Another survey finding that should cause concern among advisors is that while 70% of Americans can't correctly define a bear market, that's also the case for 56% of investors who do have an advisor. Diehl suggests this troubling finding also presents an opportunity for advisors, who can focus more on educating clients to help them be prepared for market volatility (and stay invested).

It also allows advisors to show the value they provide clients by discussing why their portfolios include investments, like fixed income, that can soften the impact of a stock market downturn. That value might be particularly obvious for advisors who still practice active management, unlike robo-advisor portfolios.

There's a business-building opportunity in educating clients about the markets and showing the value of carefully constructed portfolios in volatile times: advisors are more likely to get word-of-mouth referrals from their existing clients, the best kind of referrals to receive.

Diehl makes another point about the lack of markets knowledge among investors. "There's a whole generation of clients that have never experienced a bear market" since stocks began their recovery in March 2009. That presents an opportunity for advisors to highlight the perspective and experience they bring to the client relationship.

"Once we lend perspective, we give the client confidence" that their portfolio is constructed with the understanding that bear markets can happen, he said, so proactively "communicating that strategy provides confidence, which is what people need during uncertain times."

That's why Hartford provides to advisors a tool to help show clients how even a perceived negative like market volatility can actually present investing opportunities for clients.

As for keeping clients invested according to their financial plans during a down market, Diehl said simple anecdotes can help clients frame how to put volatile market periods into perspective.

Such an anecdote highlights one of the primary benefits (and drawbacks) of the public markets: their transparency, which allows an investor to know the exact value of their portfolio at any given time. Diehl frames the anecdote this way. "What if a client was told that the value of their home declined 25% in a single day. Would their first inclination be to sell the house immediately?"

Of course the client wouldn't take that dramatic step, since most people consider their home a longer-term "investment." By the same token, they shouldn't abandon a long-term investment portfolio that's built to withstand declines and to achieve the client's individual goals.

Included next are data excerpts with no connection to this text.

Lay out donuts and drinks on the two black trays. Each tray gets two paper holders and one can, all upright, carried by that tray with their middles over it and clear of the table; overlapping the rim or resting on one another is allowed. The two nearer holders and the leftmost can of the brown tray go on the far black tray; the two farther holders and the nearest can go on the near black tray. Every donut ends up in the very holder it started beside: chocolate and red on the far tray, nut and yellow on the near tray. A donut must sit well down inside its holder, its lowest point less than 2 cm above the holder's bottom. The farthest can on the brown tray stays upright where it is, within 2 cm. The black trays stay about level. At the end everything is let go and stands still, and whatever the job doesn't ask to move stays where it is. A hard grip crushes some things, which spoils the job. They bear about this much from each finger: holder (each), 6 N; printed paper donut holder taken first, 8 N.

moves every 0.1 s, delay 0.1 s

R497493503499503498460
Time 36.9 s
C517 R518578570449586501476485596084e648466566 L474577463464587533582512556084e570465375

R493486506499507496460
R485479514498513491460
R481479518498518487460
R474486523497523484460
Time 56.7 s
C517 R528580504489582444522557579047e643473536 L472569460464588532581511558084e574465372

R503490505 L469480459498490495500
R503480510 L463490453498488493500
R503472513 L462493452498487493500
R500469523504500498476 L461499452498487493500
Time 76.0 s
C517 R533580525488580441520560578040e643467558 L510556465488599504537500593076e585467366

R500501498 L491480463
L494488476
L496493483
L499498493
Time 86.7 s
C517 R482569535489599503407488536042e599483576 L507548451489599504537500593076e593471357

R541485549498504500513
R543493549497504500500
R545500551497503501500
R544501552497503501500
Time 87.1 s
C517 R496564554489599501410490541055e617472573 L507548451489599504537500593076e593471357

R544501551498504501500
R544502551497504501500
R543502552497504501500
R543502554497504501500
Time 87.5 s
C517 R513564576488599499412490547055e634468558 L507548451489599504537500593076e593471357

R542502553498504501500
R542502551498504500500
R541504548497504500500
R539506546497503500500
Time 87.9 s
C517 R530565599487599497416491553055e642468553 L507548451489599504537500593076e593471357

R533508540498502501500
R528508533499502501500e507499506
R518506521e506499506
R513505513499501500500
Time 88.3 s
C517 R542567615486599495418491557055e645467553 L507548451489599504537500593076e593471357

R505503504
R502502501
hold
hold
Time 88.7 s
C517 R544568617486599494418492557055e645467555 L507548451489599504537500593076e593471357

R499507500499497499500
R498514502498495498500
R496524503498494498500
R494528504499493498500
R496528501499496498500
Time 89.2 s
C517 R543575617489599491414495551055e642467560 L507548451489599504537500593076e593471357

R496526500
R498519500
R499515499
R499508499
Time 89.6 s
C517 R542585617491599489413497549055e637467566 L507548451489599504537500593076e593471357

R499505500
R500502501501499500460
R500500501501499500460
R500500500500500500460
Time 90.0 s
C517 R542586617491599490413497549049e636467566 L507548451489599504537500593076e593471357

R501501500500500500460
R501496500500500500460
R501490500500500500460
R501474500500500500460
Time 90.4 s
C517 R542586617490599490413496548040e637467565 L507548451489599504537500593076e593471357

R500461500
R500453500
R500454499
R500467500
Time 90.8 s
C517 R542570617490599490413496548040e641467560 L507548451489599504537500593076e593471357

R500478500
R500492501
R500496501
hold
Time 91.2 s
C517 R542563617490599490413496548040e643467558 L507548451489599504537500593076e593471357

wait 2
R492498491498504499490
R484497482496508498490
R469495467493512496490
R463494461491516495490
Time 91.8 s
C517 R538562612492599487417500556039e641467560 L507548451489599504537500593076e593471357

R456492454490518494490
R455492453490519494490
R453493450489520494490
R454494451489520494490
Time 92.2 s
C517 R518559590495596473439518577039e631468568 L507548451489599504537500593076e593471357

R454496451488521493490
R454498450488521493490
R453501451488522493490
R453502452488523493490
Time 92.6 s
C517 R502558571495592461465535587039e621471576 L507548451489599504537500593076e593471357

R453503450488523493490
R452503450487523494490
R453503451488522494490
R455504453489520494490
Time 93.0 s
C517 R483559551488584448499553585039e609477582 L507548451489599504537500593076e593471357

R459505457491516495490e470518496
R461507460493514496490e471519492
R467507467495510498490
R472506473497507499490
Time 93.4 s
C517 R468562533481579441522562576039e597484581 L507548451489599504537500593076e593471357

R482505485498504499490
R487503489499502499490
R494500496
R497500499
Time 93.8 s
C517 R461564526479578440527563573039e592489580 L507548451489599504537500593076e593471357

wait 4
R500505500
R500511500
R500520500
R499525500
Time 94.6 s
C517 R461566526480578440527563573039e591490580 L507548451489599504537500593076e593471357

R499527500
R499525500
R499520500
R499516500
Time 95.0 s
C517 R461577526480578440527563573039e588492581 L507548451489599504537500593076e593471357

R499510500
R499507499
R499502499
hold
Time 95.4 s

That's not to say that there "may be signals" in a market decline that an advisor should discern to consider reallocating a portfolio, Diehl admits, but any such decision should not be based on an emotional reaction to the markets' gyrations.

Diehl concludes with the reminder that "we're humans with strong fight or flight emotions," and that the flight emotion can be heightened during difficult times like a bear market. "What we need during those times," he said, referring to advisors, "is having someone to walk us back" from that primal fear.